Question

Showthat:limx→±∞(1+1/x)=e

Answer 1

You mean \(\lim_{x\rightarrow \infty} (1+{1 \over x})^x=e\)?

Answer 2

Ah, this one's huge. Not hard, but lot of calcs to do. The proof (the one I studied at university at least) is divided in three parts:

1) Prove that An (sequence) given by lim x-> + infinity (1+1/n)^n is increasing
2) Prove that An is limited by proving that there is a sequence Bn that is decreasing and is > An.
3) Prove that The increasing sequence An and the decreasing sequence Bn are going to the same limit "e".
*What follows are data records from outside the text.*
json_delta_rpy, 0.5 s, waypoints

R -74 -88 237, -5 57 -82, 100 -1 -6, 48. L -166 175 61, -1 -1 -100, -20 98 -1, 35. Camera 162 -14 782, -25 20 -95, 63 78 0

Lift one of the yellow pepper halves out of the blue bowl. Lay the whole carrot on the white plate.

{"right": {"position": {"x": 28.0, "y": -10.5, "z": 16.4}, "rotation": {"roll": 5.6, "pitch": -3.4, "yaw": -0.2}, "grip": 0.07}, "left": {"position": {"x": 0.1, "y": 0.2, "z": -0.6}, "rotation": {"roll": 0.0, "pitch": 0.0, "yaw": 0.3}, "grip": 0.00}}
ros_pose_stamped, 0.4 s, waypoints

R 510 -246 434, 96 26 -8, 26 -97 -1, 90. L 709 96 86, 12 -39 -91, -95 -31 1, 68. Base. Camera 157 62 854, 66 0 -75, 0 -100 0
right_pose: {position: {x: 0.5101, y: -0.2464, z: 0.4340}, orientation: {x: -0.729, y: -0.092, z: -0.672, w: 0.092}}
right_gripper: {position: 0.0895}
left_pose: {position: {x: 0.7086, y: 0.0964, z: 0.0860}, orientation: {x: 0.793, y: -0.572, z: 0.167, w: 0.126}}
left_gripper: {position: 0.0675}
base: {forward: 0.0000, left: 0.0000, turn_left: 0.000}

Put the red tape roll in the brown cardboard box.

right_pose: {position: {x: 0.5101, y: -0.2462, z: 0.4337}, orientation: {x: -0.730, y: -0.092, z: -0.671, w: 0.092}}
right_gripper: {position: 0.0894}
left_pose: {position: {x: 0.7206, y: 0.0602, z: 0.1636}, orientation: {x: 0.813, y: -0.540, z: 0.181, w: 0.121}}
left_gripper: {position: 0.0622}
You can find the complete proof around the web of course, but this is the basic idea (At least this is the proof I studied, there might be others! ).

Answer 3

He doesn't need to do all that.
\[\lim_{x \rightarrow \pm \infty}(1+{1 \over x})^x=e^{\lim_{x \rightarrow \pm \infty} x \log (1+{1 \over x})}\]
You can show by L'hopital's rule that \(\lim_{x\to \pm \infty} x\log(1+1/x)=1\), which implies that \[\lim_{x \rightarrow \pm \infty}(1+{1 \over x})^x=e.\]

Answer 4

Well, of course. But I was talking about the proof you do with sequences, then connect to the limits afterwards. You study de L'hopital with derivatives which usually comes afterwards.